Required parameters depend on whether someone has enabled Encryption at Rest using Customer Key Management:

If you have enabled Encryption at Rest using Customer Key Management (CMK), Atlas requires all of the parameters for the desired encryption provider.

  • To use AWS Key Management Service (KMS), MongoDB Cloud requires all the fields in the awsKms object.
  • To use Azure Key Vault, MongoDB Cloud requires all the fields in the azureKeyVault object.
  • To use Google Cloud Key Management Service (KMS), MongoDB Cloud requires all the fields in the googleCloudKms object.

If you enabled Encryption at Rest using Customer Key Management, administrators can pass only the changed fields for the awsKms, azureKeyVault, or googleCloudKms object to update the configuration to this endpoint.

  • awsKms object

    Amazon Web Services (AWS) KMS configuration details and encryption at rest configuration set for the specified project.

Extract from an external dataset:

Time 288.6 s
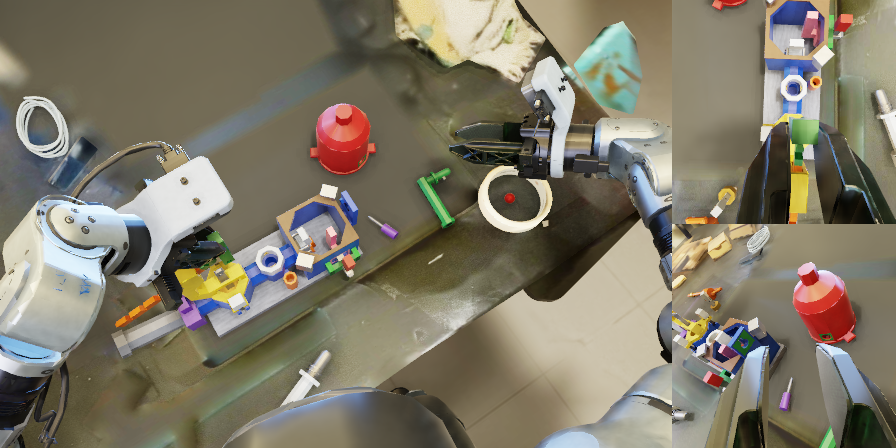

    Amazon Web Services Key Management Service
    Hide awsKms attributes Show awsKms attributes object
    • accessKeyID string

      Unique alphanumeric string that identifies an Identity and Access Management (IAM) access key with permissions required to access your Amazon Web Services (AWS) Customer Master Key (CMK).

      Minimum length is 16, maximum length is 128.

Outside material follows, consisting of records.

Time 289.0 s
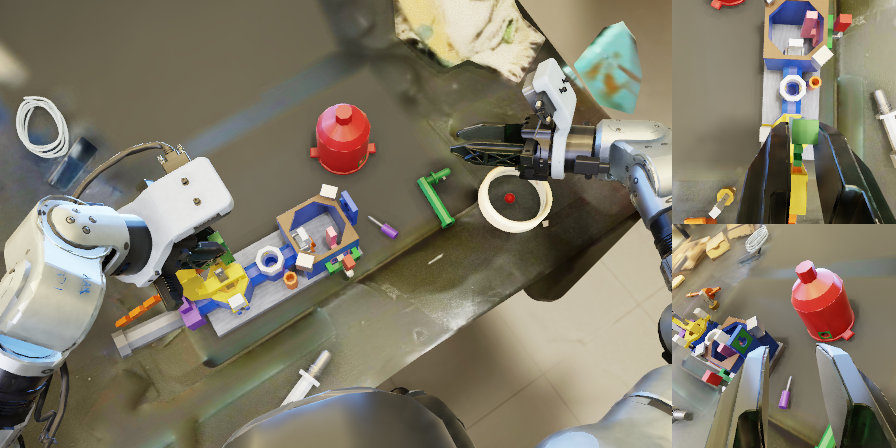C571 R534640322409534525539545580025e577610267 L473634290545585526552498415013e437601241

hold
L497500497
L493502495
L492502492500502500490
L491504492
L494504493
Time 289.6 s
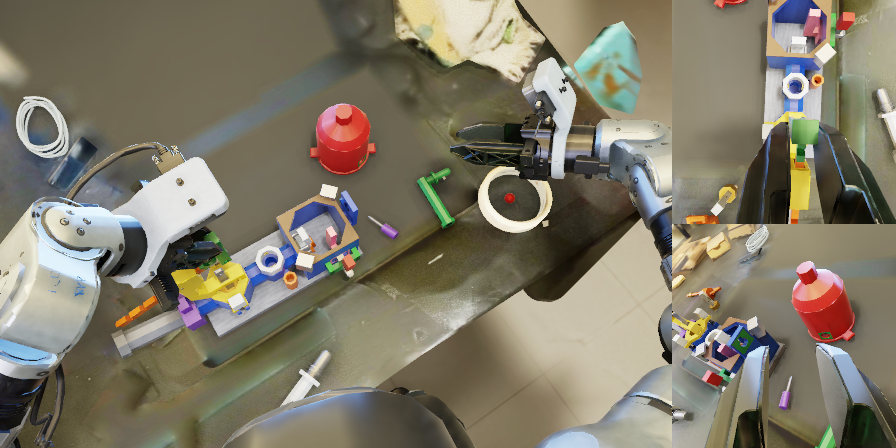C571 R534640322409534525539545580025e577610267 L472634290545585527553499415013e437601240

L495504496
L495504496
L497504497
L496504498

    • customerMasterKeyID string

      Unique alphanumeric string that identifies the Amazon Web Services (AWS) Customer Master Key (CMK) you used to encrypt and decrypt the MongoDB master keys.

      Minimum length is 1, maximum length is 2048.

    • enabled boolean

      Flag that indicates whether someone enabled encryption at rest for the specified project through Amazon Web Services (AWS) Key Management Service (KMS). To disable encryption at rest using customer key management and remove the configuration details, pass only this parameter with a value of false.

    • region string

      Physical location where MongoDB Cloud deploys your AWS-hosted MongoDB cluster nodes. The region you choose can affect network latency for clients accessing your databases. When MongoDB Cloud deploys a dedicated cluster, it checks if a VPC or VPC connection exists for that provider and region. If not, MongoDB Cloud creates them as part of the deployment. MongoDB Cloud assigns the VPC a CIDR block. To limit a new VPC peering connection to one CIDR block and region, create the connection first. Deploy the cluster after the connection starts.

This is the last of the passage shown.